El impacto abrumador de una mayoría nacional consolidada en torno al Presidente López Obrador pareciera borrar el pasado que la hizo posible. La historia es el único referente valido de los fenómenos que ocurren en la sociedad y en el poder. En 1970 Salvador Allende, 18 años después de haber iniciado una larga disputa por la transformación de la realidad chilena, dijo que “el costo de luchar a contracorriente es alto, pero la recompensa de servir a la patria trascenderá en el porvenir de nuestro pueblo”. Frase que se aplica a la larga marcha que iniciamos en México —octubre de 1986— cuatro años más tarde de que se iniciara la deriva reaccionaria de Miguel de la Madrid. El propósito era despertar la conciencia progresista del partido en el gobierno y recuperar para sus militantes el derecho a competir en los procesos internos. La abolición del “dedazo” fue el mensaje central.

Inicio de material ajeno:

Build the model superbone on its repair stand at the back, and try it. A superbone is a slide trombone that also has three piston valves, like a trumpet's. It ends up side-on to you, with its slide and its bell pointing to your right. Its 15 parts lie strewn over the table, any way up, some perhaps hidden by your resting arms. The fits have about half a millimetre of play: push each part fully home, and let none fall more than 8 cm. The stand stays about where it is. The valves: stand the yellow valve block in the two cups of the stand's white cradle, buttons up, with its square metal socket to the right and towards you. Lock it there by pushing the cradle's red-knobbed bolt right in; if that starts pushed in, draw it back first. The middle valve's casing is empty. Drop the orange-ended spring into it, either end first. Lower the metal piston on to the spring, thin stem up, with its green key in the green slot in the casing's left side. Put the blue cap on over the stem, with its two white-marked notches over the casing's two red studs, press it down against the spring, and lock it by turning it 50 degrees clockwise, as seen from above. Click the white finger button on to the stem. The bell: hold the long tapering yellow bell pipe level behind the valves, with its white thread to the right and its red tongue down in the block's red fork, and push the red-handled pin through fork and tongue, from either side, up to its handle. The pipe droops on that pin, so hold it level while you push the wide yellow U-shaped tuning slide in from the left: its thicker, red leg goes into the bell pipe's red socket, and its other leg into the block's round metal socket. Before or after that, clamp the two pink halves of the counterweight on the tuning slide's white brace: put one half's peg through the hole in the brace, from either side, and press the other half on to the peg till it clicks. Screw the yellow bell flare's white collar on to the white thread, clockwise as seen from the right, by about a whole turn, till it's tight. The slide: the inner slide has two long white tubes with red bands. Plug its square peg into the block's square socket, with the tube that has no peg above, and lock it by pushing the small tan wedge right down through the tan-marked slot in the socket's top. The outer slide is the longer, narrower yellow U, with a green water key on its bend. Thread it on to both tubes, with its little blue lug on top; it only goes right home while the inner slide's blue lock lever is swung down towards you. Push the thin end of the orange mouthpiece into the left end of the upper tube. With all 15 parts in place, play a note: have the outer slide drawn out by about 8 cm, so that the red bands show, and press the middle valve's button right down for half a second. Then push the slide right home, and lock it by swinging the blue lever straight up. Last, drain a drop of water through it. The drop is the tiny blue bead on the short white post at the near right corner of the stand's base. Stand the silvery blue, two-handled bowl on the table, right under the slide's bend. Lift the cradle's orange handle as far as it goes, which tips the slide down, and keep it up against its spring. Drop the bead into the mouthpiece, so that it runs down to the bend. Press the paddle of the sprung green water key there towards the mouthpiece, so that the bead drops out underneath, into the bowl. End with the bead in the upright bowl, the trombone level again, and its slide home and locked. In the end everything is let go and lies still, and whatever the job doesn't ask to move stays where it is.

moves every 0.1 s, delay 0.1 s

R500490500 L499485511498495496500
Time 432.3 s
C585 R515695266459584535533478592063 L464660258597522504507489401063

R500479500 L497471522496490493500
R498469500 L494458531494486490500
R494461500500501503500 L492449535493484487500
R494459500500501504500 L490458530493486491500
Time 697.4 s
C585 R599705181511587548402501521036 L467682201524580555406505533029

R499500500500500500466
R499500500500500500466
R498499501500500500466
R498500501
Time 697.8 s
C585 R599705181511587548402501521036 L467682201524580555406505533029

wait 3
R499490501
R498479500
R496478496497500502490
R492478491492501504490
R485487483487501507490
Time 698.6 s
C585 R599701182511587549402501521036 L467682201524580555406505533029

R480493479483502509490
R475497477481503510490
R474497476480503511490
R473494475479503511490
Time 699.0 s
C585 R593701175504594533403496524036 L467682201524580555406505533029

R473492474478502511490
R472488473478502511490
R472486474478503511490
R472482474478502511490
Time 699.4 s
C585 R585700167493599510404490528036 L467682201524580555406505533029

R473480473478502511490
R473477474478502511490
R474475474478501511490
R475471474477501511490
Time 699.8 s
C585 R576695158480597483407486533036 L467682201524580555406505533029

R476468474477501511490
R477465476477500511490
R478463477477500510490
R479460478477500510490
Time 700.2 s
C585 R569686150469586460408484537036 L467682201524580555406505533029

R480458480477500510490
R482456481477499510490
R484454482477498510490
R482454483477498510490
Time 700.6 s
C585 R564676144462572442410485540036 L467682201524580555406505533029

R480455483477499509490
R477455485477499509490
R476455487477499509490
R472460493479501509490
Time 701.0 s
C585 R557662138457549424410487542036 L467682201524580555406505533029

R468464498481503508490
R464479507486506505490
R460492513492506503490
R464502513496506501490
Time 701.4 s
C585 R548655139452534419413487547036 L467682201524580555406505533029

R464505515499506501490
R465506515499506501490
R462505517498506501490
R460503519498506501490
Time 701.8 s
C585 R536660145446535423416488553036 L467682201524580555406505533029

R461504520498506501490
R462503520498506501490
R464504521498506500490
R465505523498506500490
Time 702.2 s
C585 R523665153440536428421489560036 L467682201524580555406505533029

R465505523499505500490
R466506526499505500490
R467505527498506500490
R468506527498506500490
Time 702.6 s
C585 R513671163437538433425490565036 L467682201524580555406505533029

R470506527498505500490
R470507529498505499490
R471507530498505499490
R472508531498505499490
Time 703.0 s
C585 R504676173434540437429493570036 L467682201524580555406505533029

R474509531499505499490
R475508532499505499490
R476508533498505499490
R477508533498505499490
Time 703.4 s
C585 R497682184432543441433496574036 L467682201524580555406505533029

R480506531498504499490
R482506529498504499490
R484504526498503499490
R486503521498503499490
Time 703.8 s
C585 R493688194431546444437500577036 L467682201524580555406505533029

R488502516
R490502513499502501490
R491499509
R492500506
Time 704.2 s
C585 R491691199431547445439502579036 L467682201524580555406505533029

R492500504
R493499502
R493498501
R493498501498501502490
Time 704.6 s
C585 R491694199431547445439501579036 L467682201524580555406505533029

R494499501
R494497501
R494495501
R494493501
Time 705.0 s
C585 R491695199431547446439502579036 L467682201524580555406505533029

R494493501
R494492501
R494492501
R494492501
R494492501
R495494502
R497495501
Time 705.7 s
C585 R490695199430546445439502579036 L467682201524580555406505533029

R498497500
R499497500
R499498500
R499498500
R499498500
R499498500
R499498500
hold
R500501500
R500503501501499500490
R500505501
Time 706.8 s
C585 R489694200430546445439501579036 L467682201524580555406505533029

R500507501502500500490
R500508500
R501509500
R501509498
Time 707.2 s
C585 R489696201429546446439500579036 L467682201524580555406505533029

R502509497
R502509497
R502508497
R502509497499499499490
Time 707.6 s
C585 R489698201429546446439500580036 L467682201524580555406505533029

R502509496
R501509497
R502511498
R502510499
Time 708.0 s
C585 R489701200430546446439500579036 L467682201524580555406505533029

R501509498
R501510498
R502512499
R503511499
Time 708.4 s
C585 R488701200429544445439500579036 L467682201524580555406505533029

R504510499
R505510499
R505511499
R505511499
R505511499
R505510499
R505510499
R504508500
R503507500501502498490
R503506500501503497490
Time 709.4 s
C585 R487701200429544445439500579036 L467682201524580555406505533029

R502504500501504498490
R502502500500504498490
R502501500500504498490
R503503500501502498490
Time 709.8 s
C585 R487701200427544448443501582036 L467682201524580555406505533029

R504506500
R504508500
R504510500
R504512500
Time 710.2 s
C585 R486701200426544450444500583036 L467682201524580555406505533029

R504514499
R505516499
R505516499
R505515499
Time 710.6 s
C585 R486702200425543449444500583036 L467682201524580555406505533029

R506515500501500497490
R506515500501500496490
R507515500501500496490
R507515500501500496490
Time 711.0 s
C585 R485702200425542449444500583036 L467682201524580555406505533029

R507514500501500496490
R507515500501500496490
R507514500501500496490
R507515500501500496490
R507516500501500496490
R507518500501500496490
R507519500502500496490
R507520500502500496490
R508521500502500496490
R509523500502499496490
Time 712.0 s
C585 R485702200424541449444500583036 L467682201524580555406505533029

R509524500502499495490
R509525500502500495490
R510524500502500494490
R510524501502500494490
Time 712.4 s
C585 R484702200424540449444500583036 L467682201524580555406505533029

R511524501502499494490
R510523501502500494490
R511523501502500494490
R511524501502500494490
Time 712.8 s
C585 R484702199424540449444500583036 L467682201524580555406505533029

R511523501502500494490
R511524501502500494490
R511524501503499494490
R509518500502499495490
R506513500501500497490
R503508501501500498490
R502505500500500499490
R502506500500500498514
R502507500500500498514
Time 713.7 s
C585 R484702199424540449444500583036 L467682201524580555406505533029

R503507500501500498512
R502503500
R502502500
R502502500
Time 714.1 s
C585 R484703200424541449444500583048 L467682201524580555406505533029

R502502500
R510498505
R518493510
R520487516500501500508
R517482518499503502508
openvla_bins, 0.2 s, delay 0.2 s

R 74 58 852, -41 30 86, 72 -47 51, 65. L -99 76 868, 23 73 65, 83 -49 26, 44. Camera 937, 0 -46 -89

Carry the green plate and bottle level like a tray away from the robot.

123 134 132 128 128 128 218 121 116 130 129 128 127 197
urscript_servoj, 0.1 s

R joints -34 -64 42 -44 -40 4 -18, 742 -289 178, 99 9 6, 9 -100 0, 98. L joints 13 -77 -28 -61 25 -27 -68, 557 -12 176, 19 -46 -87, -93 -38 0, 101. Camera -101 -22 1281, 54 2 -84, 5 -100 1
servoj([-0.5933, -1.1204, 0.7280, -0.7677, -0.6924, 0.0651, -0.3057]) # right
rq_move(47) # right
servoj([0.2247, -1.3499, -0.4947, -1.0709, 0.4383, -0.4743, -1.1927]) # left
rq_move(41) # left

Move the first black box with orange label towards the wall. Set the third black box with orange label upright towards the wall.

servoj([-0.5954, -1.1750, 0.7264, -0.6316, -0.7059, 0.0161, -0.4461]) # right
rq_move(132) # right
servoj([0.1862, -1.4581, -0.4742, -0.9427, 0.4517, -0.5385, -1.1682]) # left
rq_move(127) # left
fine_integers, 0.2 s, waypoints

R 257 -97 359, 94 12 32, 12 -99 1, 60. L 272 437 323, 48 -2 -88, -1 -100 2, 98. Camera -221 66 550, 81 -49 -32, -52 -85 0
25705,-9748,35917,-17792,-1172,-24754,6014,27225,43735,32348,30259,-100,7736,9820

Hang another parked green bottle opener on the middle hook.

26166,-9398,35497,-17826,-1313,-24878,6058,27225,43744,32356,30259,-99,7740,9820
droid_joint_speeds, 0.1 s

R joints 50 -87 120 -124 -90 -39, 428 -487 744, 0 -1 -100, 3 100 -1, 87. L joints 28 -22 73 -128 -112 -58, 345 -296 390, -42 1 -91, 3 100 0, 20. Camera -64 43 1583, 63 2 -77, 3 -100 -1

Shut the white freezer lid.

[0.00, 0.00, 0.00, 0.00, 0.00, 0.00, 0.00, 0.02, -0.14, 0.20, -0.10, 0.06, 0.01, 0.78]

Nuestro empeño era rescatar los valores esenciales de la Revolución Mexicana frente al avallasamiento de las doctrinas y prácticas neoliberales. La corriente que encabezamos prolongaba los movimientos disidentes de las décadas anteriores: obreros, campesinos, estudiantiles, cívicos y populares. Planteamos un cambio desde el poder. Éramos indiscutiblemente miembros de la clase gobernante. Cuauhtémoc desde su prosapia hereditaria y consecuente, Ifigenia Martínez por su solvencia en la búsqueda de la igualdad y en mi caso por haber simbolizado durante años el ala izquierda del gobierno. La ruptura se precipitó merced a la rebeldía social generada por la abstención cobarde del Ejecutivo nacional frente al sismo de 1985.

Ante la negativa arrogante del partido hegemónico para aceptar en su interior controversias ideológicas y procesos libres, articulamos el Frente Democrático Nacional y decidimos competir por los cargos de elección popular comenzando por la Presidencia de la República. La reacción de la derecha gobernante y de la burocracia partidaria fue feroz y desmesurada. Provocaron, sin saberlo, el proceso más profundo de democratización del país que apenas acaba de culminar. Corrieron desde entonces dos historias paralelas y contrapuestas: la de quienes bregamos por profundizar el proceso democrático y la de aquellos que se aferraban a sus privilegios. Así, los tres decenios transcurridos se caracterizaron por una polarización del país: de una parte protestas, mítines, marchas, negociaciones electorales y programas de reforma integral del Estado —que ocuparon todas las plazas del país y los resortes de la consciencia democrática—, por la otra pactos secretos entre las fuerzas económicas dominantes, concretadas en el contubernio PRIAN.

No nos amedrentamos frente a la recurrencia de los fraudes electorales, sino los combatimos en todos los terrenos nacionales e internacionales. No pudimos modificar las nefastas tendencias hacia la concentración del ingreso, la desigualdad, la aberrante corrupción y la escalada de inseguridad precipitada irracionalmente por un gobierno de alternancia encabezado por Felipe Calderón. La tenacidad y la convicción animaron nuestro esfuerzo, a pesar de traiciones y defecciones que se expresaron finalmente en el llamado “Pacto por México”.

Hoy el país es otro porque finalmente la conciencia histórica de los mexicanos nos dio la razón. Aún nuestros peores adversarios de ayer se suman o pretenden hacerlo al proyecto del futuro. Lo que viene será fruto de la preservación de una mayoría nacional que no implique concesiones indebidas. Es claro que el 2 de julio se enterró el ciclo neoliberal. Abolir sus consecuencias no será fácil, pero es nuestro mandato. Lo que está en juego esencialmente es el fin de un periodo histórico más largo que se remonta a un siglo. Esa es la definición del nuevo consenso nacional. El sentido de la Cuarta Transformación del país y de la instauración de la Cuarta República Mexicana.